A school safety patrol boy, designated by the white belt, helps students across the street in the 1960s. [Photo from The Vintage News website]

Gathering the story on Diane Groy’s heroic actions last week that prevented a distracted driver from injuring children in the crosswalk she was guarding at Tenney and McClure streets near Wethersfield School brought back memories. There was a time that I stood on that same corner more than 60 years ago as a safety patrol boy.

I don’t remember how a country kid like me got the job but suspect it was my sixth-grade seat partner and best friend Kim Stonier’s idea. After all, it got us out of school for an hour and we got to wear these nifty, white safety patrol belts which elevated our “coolness” a few notches.

This was in the 1960-61 school year and, although Tenney Street was also a state and federal highway back then, it only had two lanes. The present four lane wouldn’t be built for about 10 years.

Kim and I had the noon hour shift. In those days, students got a full hour for lunch. Country kids, like me, had the choice of bringing our lunch or eating in the cafeteria but those who lived within walking distance of the school went home where their mother had a nice meal waiting for them.

They even had time for a short nap before hiking back to school. According to Wethersfield Junior/Senior High School secretary Becca Herridge, high school students now get 30 minutes for a lunch break, junior high students get 40 minutes twice a month. During that time, Wethersfield has an open campus for students who meet certain eligibility requirements who have half an hour to scurry across Tenney to McDonald’s, La Gondola, or Beck’s.
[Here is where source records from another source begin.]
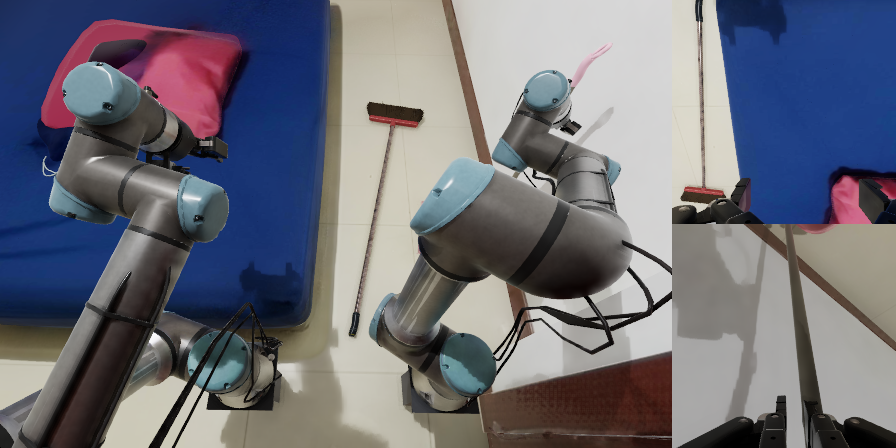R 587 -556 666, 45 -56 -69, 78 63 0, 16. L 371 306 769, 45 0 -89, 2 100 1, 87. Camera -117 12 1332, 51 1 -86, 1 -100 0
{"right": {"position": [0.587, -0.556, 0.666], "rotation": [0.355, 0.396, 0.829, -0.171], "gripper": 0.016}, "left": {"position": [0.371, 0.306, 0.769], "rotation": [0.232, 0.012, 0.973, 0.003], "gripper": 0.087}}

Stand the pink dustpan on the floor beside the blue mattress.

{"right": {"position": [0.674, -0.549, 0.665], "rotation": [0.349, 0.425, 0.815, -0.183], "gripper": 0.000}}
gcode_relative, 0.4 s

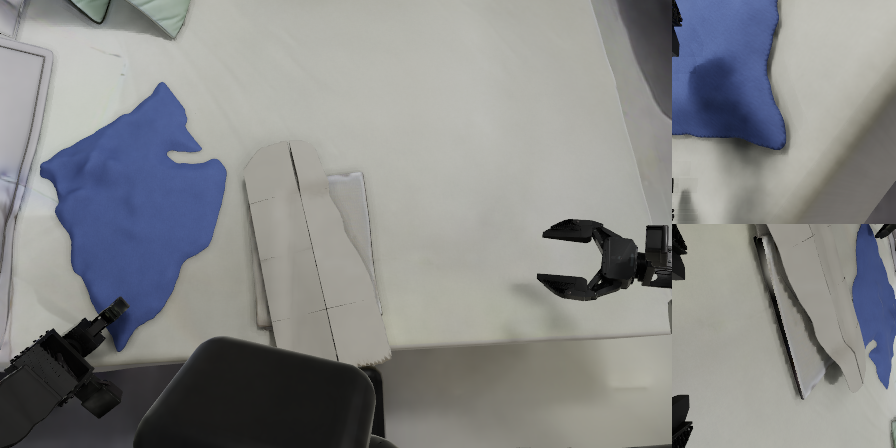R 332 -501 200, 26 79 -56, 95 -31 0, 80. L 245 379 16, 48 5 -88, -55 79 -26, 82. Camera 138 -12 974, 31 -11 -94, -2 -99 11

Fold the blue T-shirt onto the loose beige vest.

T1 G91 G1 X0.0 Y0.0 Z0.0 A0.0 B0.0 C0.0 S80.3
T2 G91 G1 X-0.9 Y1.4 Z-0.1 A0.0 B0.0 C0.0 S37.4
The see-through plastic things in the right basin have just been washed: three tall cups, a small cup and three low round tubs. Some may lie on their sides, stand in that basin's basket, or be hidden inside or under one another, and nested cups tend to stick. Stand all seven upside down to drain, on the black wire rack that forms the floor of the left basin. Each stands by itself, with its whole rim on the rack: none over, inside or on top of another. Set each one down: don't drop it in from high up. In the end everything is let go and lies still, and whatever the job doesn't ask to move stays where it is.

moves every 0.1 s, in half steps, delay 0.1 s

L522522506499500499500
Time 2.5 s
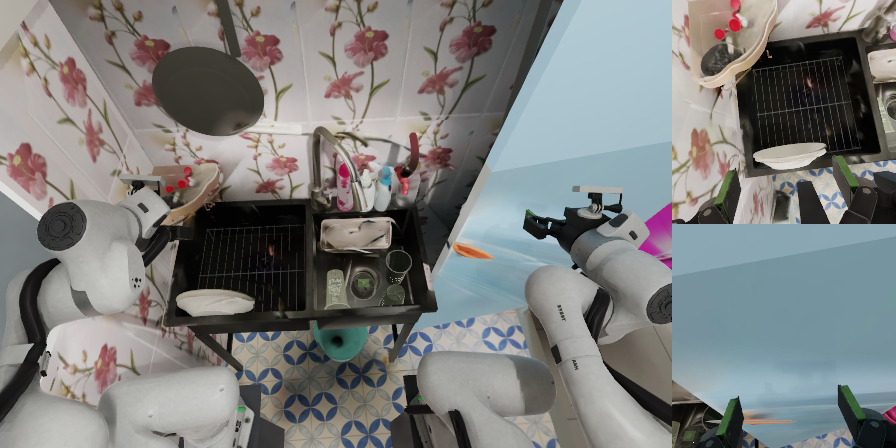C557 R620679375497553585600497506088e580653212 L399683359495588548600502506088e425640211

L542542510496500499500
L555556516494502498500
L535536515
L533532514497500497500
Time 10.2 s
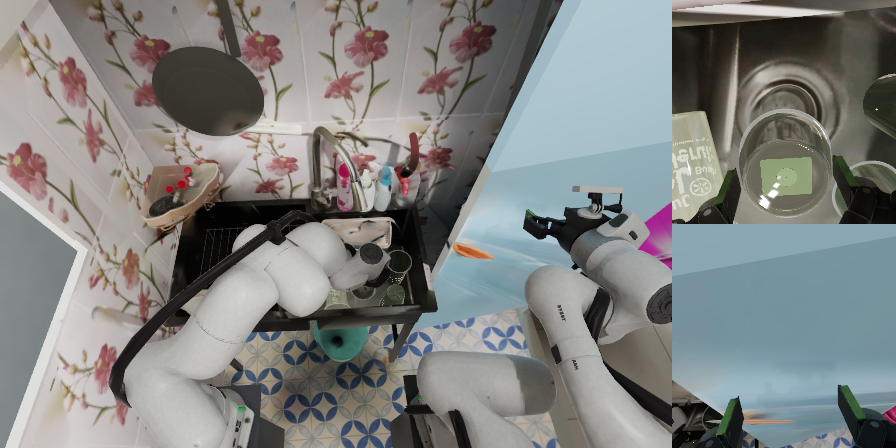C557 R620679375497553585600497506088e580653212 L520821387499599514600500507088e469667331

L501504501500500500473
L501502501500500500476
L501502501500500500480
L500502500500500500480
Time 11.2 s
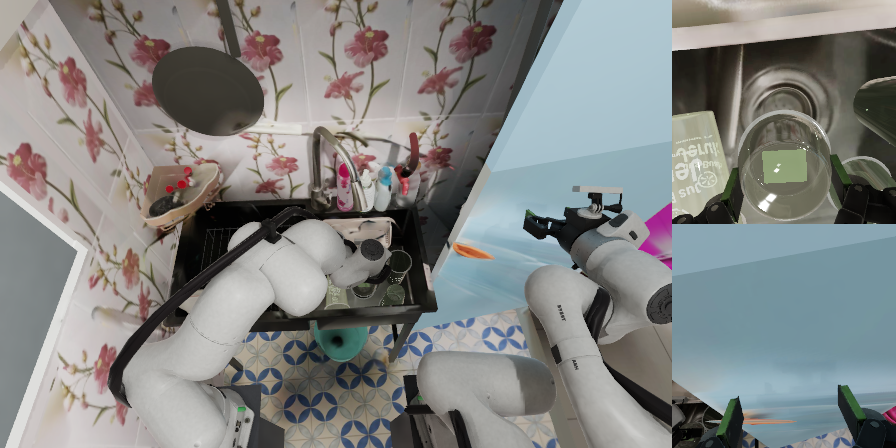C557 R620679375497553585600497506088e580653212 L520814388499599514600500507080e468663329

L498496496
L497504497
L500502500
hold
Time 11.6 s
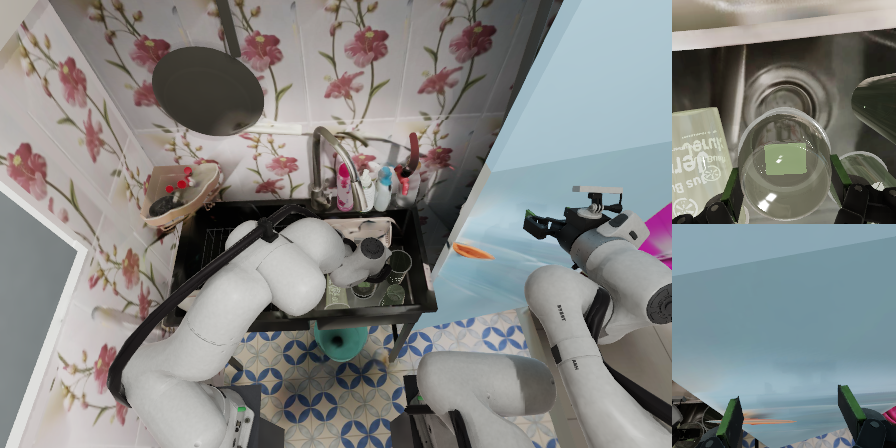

The only place to legally cross Tenney Street is at McClure.

As I maneuvered around the intersection this week sizing it up for the story, I couldn’t help but notice how much the little crossing I once guarded had grown. Students have to hurry across four lanes of busy traffic…cars; trucks small, big and huge; vans and tractors. Diane has done this for 27 years but says she still has to take a deep breath before walking out to the middle of the highway and making sure every student gets swiftly and safely across.

In 1960 there were no traffic signals hanging over the intersection controlling traffic below as there is today. The only warning drivers had that school children might be crossing the street ahead were two yellow signs, one north and south of the intersection equipped with a red light that was set to flash when students would be crossing the street.

It amazes me, and scares me a little bit, too, when I think of how Kim and I, with the lack of forethought you would expect from sixth graders, marched out into the two-lane road when students wanted across, wearing nothing more visible than a while safety belt that draped over one shoulder and went around four waist. We raised an open hand into the air motioning traffic to stop, if it hadn’t been by the flashing red light. As the students walked out into the street one of us stood on the north side of the crosswalk, the other on the south and held out our arms forming a “safety gate.”

I can’t remember, but someone must have instructed us on what we were supposed to do but I do remember we took the job seriously, as does Mrs. Groy. Diane, by the way, thinks bringing back those school crossing signs with the red flashing lights wouldn’t be a bad idea.

Fortunately, the Stonier & Clarke Safety Patrol Service had nothing like what happened last Friday morning happen to us. But not many years after that, probably because traffic was increasing in numbers, along with speed and things to distract the drivers, the student safety patrols were replaced by the first adult crossing guard, the late Alta Brinker. She “owned” the intersection from 1963 to 1980 and in the tradition that Diane Groy continues today, put the safety of the children above all else and woe be to anyone who got in her way.

Taking a close look at the current setup at Tenney and McClure, as I did this week, It seems that more could be done to warn (and wake up) motorists as they approach that intersection from all four directions that children may be in the road ahead. But the best thing we all can do is drive more responsibly…and more attentively, when driving near any school.

As Superintendent Dr. Andrew Brooks put it in the commendation he presented to Mrs. Groy, “Diane’s actions remind us all of the critical importance of road safety, especially near schools. Drivers must be vigilant at all times, but even more so in school zones where young lives are at stake. Slow down, be alert, use your turn signals, and be prepared to stop when children and crossing guards are present.”

From a former safety patrol boy at Tenney and McClure to the current guardian of the post, congratulations. Your dedication and devotion to the students of Wethersfield CUSD #230 are sincerely appreciated by parents, teachers, administrators and the community.

In the words of “Hill Street Blues” Sgt. Phillip Esterhaus (played by Michael Conrad) when he sent the officers out into the streets for the day, “Let’s be careful out there.”